Research on remote sensing segmentation of non-hazard-related complex landforms has also been continuously expanding. Huang et al. addressed the challenge of multi-scale representation of landscape landform features by proposing the SwinClustering framework based on Swin Transformer [19], enhancing the model’s ability to jointly capture spatial structure and semantic information [47]. Cheng et al. designed an improved semantic segmentation framework that employs statistical preprocessing to remove invalid image patches during training [48], thereby improving the model’s capacity to capture local details of fracture-like features. Yu et al. introduced SegRoadv2 for road segmentation [10], incorporating deformable self-attention and grouped deformable convolution structures to enhance the perception of irregular road boundaries. Goswami et al. utilized a U-Net architecture to construct segmentation models for typical landform types, including deserts, forests, and mountainous regions [49]. Zhou et al. proposed a network based on a dense attention residual pyramid fusion structure for Lithological Unit Classification (LUC) [50], a task of significant relevance in geological resource exploration. While these methods have achieved remarkable results across various complex landform types, they differ from the focus of this study, which aims to develop a generalized segmentation model capable of handling diverse complex landforms. Specifically, this work proposes a semantic segmentation method for complex landform remote sensing imagery that not only improves segmentation accuracy but also preserves intra-class feature integrity.
3. Methodology
3.1. Framework Overview
The overall architecture of LENet (as illustrated in Figure 3) adopts the widely used encoder–decoder structure for semantic segmentation tasks [26,50,51]. For the input raw imagery, the encoder progressively downsamples the feature maps to effectively capture multi-scale contextual information, producing abstract semantic features at different scales Si (i = 1, 2, 3, 4). The decoder then progressively upsamples and fuses these features, combining high-level semantic information from the encoding stage with low-level spatial details, thereby gradually restoring the spatial structure of the target. This process achieves a balance between global semantic modeling and local detail preservation. Such characteristics make the encoder–decoder framework particularly suitable for complex landform segmentation, as it maintains high-level semantic abstraction while retaining essential local details.
Figure 3.
The overall flowchart of LENet. LENet adopts an encoder–decoder structure, and the encoder uses Swin Transformer-tiny by default. The decoder part consists of an Expert Feature Enhancement Block (EEBlock) and a Decoder Block. EEBlock is responsible for performing axial semantic enhancement on the features extracted by different-stage encoders, and then inputting them into the Decoder Block to further restore the spatial structure.

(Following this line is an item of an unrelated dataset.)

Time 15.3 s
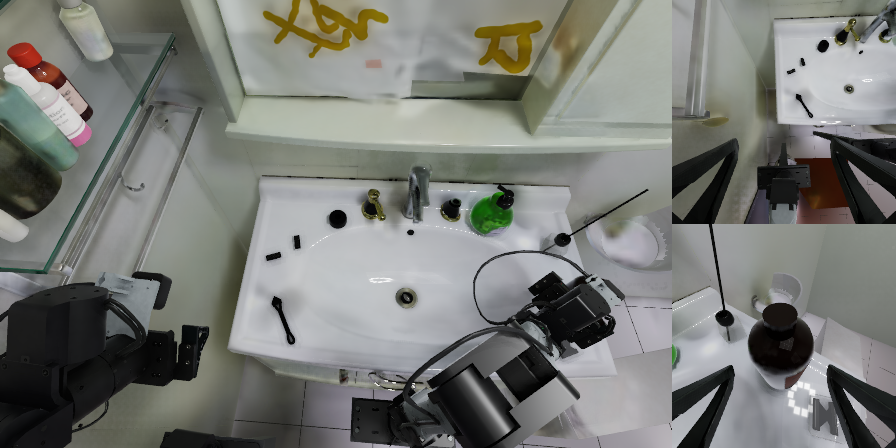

To accommodate the need for modeling long-range dependencies in complex landforms, the encoder of LENet adopts Swin Transformer as its backbone. Compared with traditional convolutional neural networks [19], Swin Transformer offers superior global dependency modeling capabilities. Moreover, its shifted window attention mechanism significantly reduces computational and memory costs, achieving a balance between efficient processing and effective global context modeling.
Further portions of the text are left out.